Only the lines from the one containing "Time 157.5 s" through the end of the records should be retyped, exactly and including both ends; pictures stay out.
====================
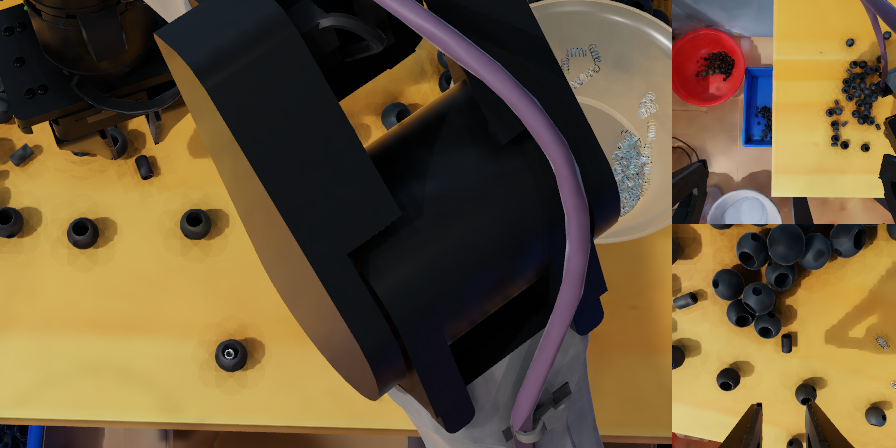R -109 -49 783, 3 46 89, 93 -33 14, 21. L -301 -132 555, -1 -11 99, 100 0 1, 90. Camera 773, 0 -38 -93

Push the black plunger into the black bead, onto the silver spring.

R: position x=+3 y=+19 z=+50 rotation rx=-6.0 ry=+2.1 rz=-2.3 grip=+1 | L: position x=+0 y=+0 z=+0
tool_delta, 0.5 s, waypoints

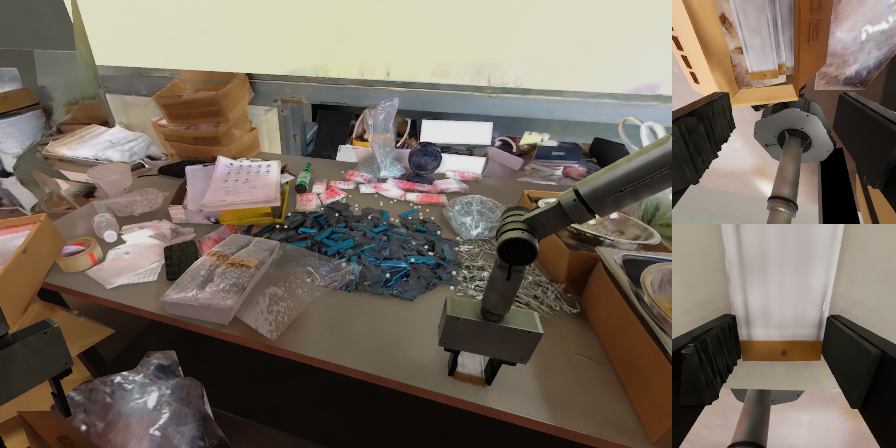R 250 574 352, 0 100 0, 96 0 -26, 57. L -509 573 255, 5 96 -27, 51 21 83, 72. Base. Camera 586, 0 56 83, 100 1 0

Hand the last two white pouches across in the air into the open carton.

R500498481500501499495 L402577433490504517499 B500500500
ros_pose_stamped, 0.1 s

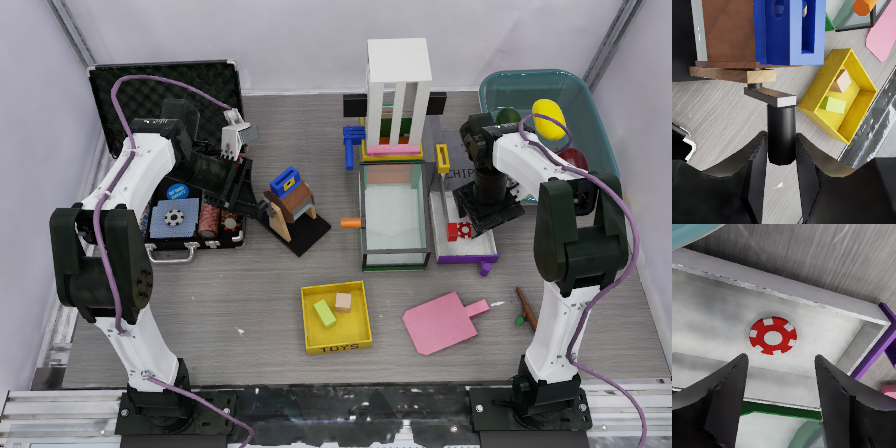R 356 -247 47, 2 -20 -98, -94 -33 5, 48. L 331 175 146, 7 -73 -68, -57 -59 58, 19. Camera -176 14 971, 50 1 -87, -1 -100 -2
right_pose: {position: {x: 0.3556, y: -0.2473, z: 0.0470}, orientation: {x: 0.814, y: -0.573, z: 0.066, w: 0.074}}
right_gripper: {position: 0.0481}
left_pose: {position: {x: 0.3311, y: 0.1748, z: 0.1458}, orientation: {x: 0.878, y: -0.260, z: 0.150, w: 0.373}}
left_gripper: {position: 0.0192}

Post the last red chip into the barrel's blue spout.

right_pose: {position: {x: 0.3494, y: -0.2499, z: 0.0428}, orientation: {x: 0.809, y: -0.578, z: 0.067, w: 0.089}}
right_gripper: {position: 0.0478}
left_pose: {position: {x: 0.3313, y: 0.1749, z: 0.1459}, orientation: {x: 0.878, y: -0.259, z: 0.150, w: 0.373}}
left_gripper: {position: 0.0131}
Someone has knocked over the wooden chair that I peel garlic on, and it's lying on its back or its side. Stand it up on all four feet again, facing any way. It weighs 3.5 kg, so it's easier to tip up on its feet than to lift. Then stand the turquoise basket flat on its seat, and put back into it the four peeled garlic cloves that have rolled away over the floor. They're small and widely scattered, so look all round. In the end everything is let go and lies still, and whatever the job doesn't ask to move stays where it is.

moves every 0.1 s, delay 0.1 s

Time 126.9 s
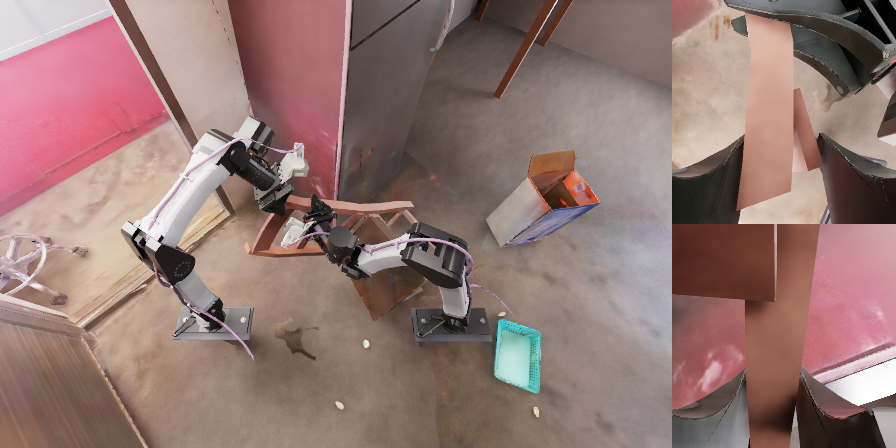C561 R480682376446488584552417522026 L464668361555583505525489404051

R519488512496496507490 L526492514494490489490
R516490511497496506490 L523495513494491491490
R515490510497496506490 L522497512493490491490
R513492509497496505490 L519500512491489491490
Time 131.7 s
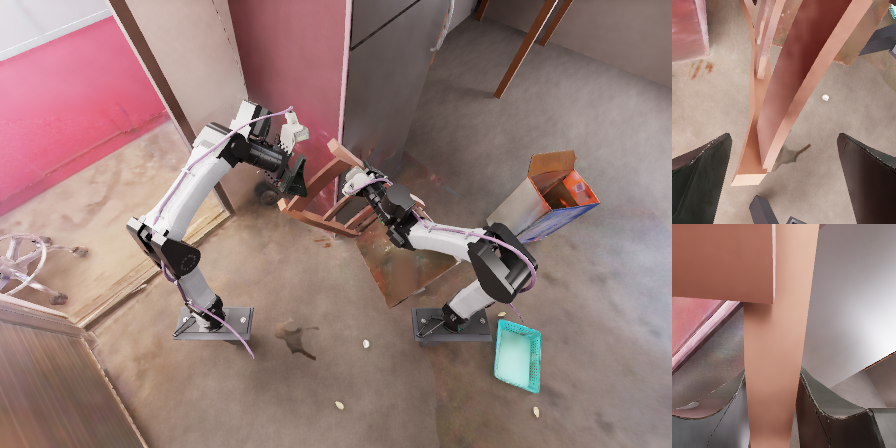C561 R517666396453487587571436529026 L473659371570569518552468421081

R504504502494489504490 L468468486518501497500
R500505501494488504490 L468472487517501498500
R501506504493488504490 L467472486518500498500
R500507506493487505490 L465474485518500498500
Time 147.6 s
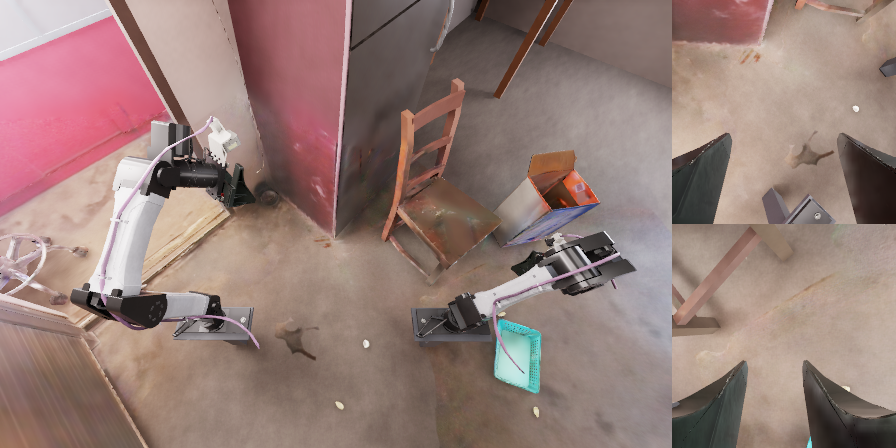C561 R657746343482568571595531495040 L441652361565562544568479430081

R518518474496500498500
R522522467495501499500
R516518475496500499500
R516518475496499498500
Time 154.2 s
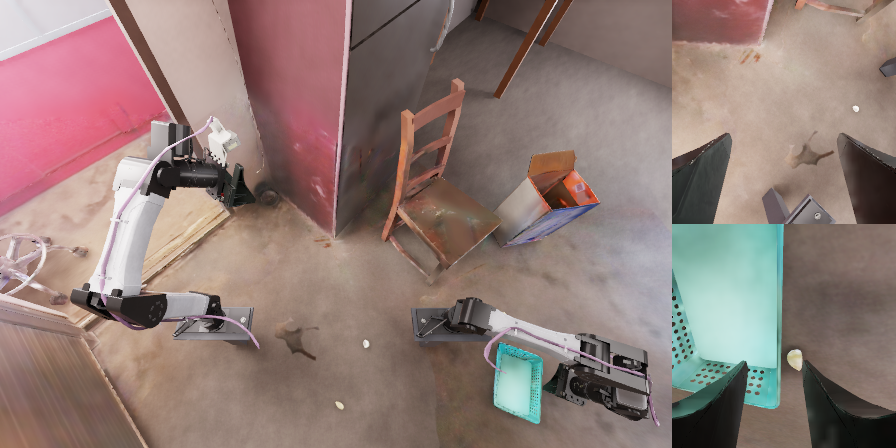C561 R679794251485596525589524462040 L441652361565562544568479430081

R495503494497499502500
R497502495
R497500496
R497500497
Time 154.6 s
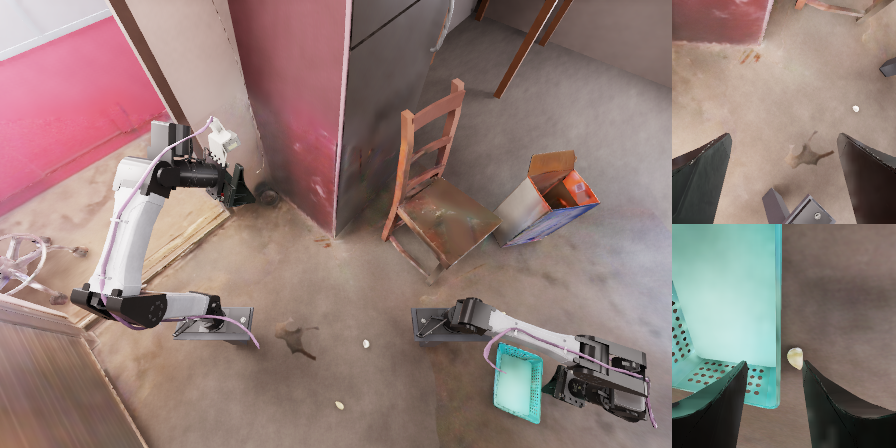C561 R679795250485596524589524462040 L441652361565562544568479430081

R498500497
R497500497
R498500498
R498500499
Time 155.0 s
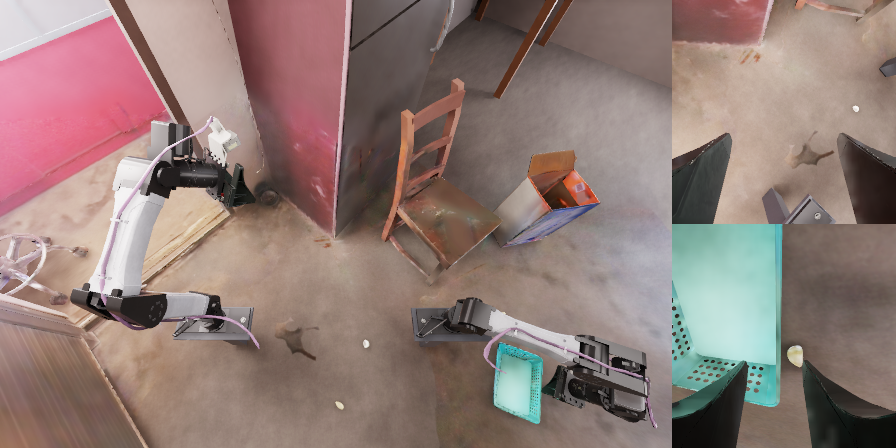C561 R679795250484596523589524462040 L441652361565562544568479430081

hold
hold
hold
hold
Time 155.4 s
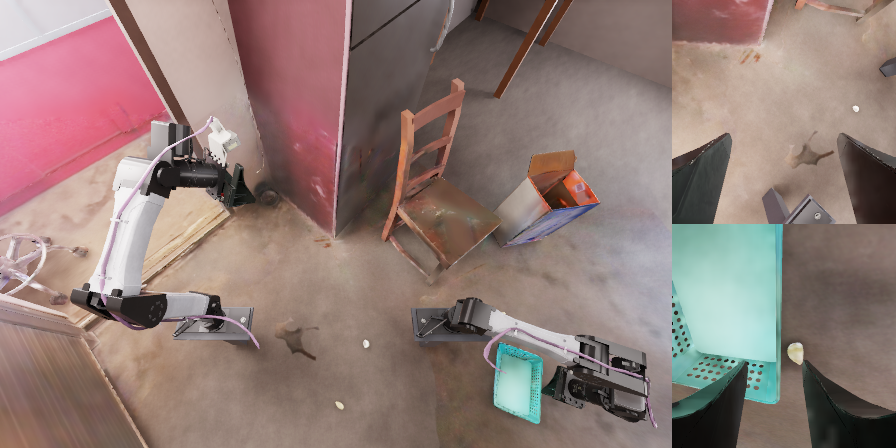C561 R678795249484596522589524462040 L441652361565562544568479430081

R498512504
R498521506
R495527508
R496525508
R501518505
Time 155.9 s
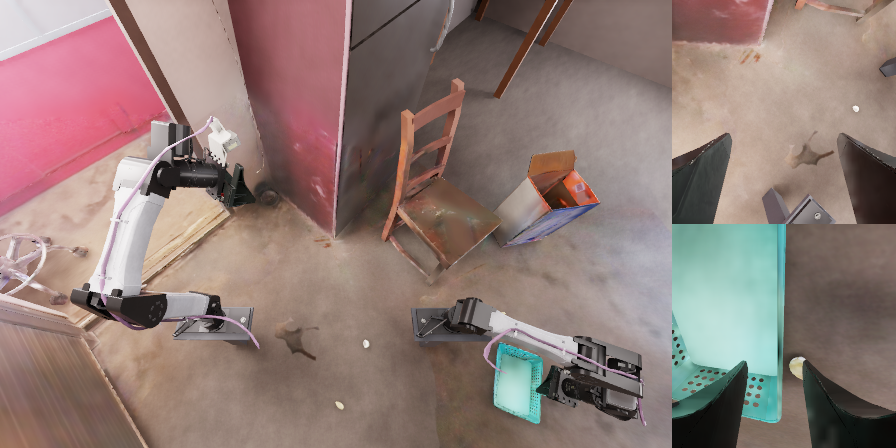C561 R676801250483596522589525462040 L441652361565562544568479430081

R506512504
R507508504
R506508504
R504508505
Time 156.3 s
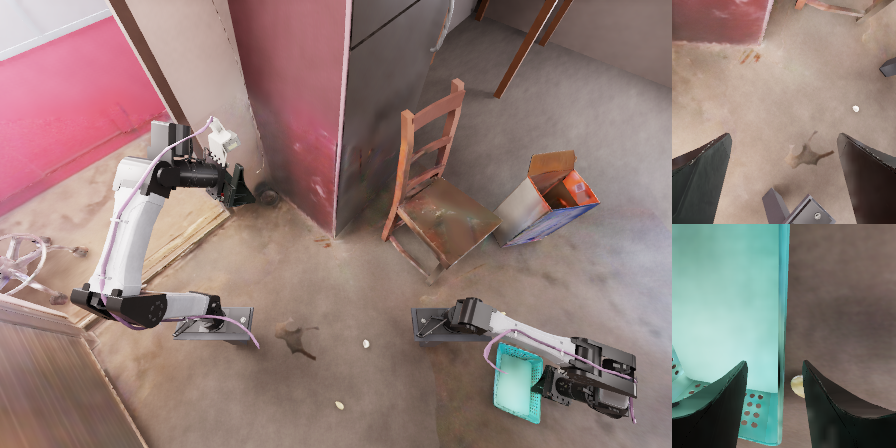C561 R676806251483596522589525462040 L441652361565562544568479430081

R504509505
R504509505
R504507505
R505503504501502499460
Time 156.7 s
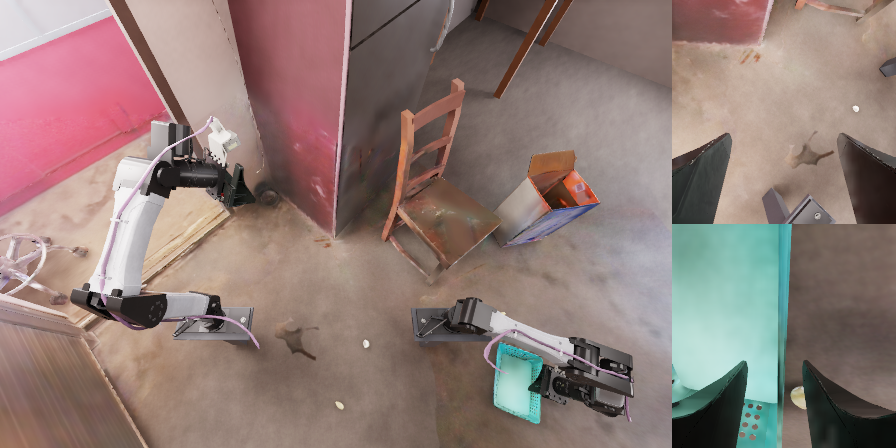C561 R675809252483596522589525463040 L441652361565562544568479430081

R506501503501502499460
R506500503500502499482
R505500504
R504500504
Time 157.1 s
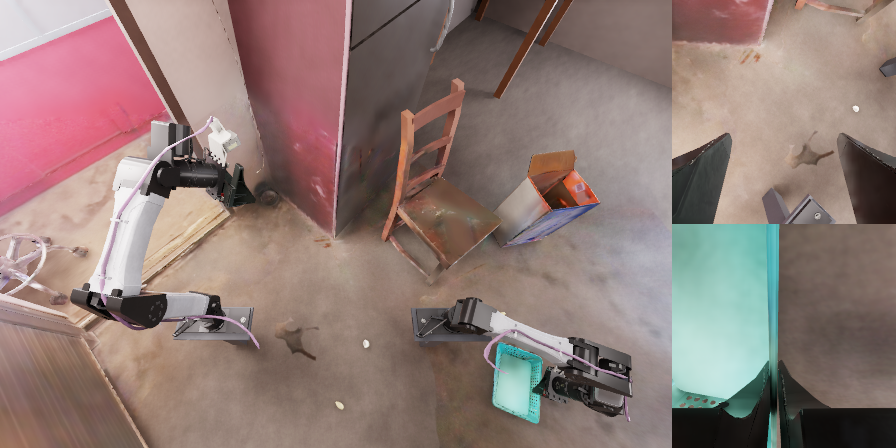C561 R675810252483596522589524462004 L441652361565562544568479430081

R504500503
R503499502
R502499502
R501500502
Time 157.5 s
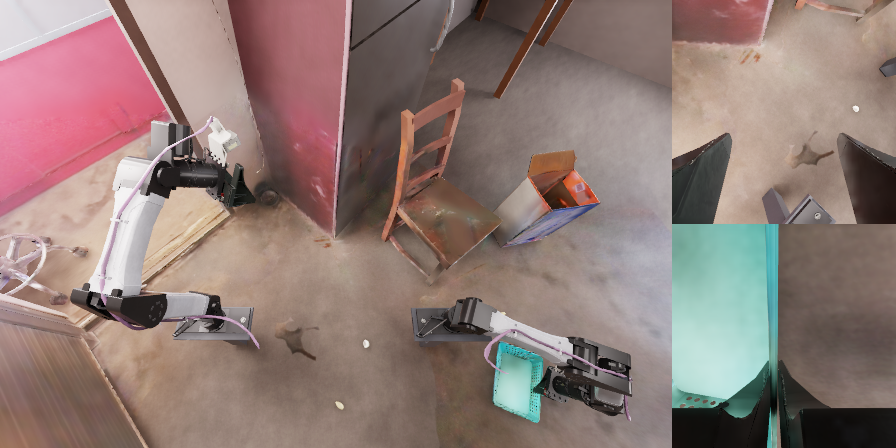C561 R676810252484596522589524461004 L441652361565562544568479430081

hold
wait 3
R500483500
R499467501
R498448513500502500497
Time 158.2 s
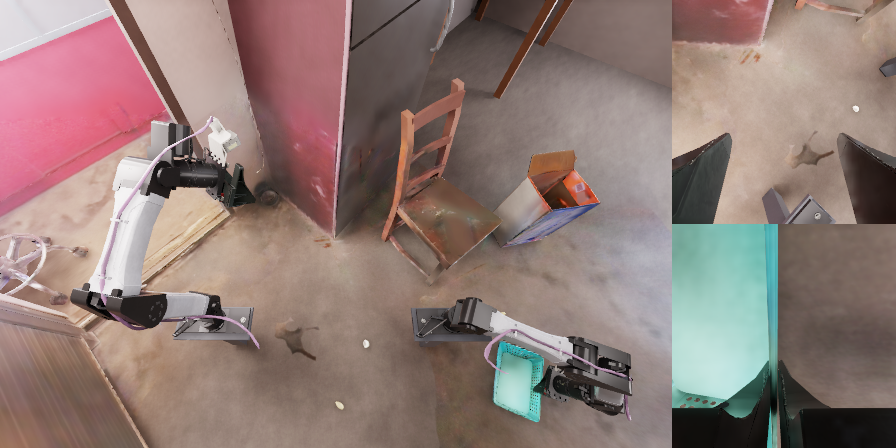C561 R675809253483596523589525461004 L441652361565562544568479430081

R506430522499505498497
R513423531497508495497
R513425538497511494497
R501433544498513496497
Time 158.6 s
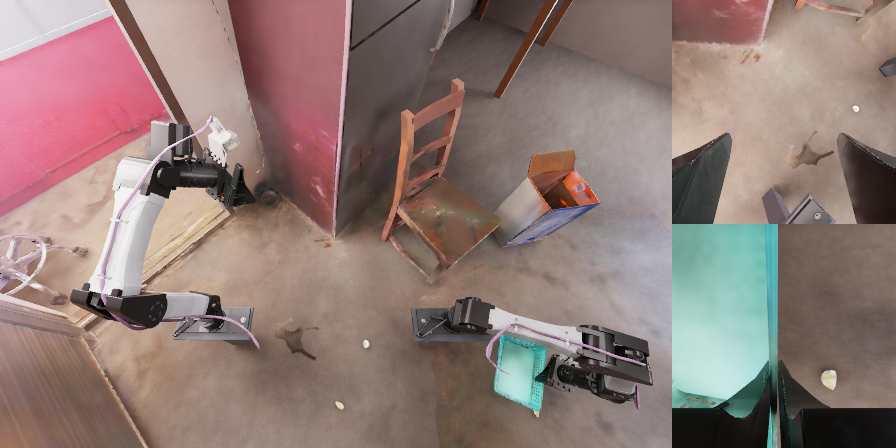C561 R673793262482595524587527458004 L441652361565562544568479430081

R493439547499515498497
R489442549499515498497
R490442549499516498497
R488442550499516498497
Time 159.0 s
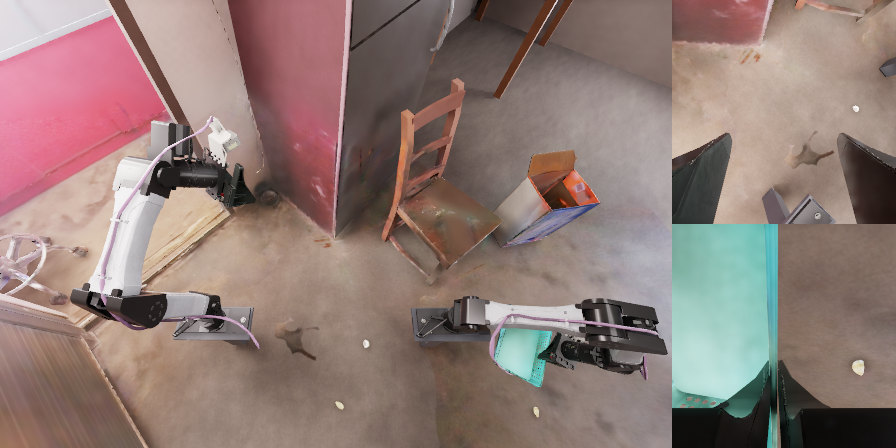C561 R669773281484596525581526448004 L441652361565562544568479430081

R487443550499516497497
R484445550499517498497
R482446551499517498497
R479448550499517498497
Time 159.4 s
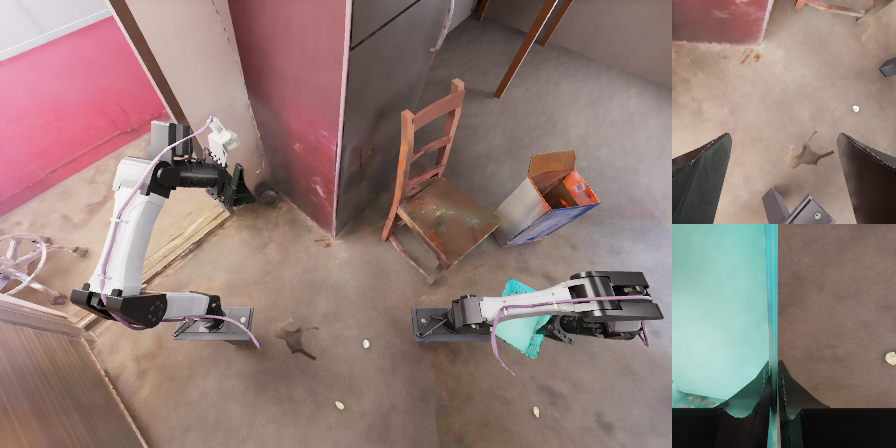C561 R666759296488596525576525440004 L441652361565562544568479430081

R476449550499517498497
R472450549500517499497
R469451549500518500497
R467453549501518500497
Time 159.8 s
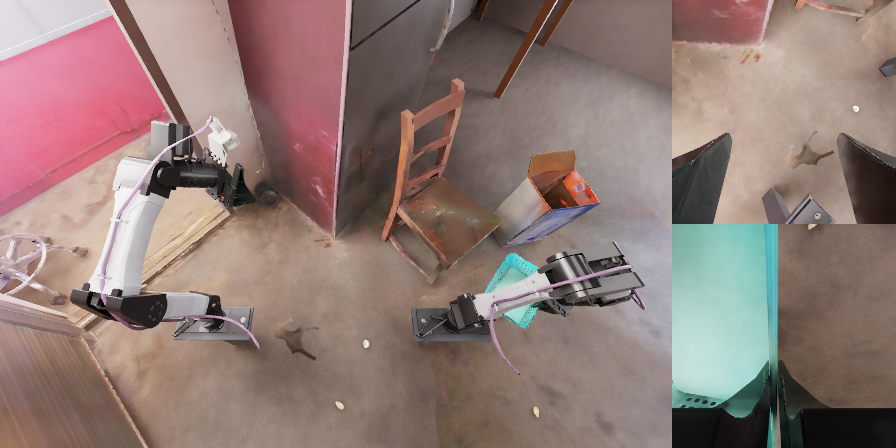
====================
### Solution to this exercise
Time 157.5 s
C561 R676810252484596522589524461004 L441652361565562544568479430081

hold
wait 3
R500483500
R499467501
R498448513500502500497
Time 158.2 s
C561 R675809253483596523589525461004 L441652361565562544568479430081

R506430522499505498497
R513423531497508495497
R513425538497511494497
R501433544498513496497
Time 158.6 s
C561 R673793262482595524587527458004 L441652361565562544568479430081

R493439547499515498497
R489442549499515498497
R490442549499516498497
R488442550499516498497
Time 159.0 s
C561 R669773281484596525581526448004 L441652361565562544568479430081

R487443550499516497497
R484445550499517498497
R482446551499517498497
R479448550499517498497
Time 159.4 s
C561 R666759296488596525576525440004 L441652361565562544568479430081

R476449550499517498497
R472450549500517499497
R469451549500518500497
R467453549501518500497
Time 159.8 s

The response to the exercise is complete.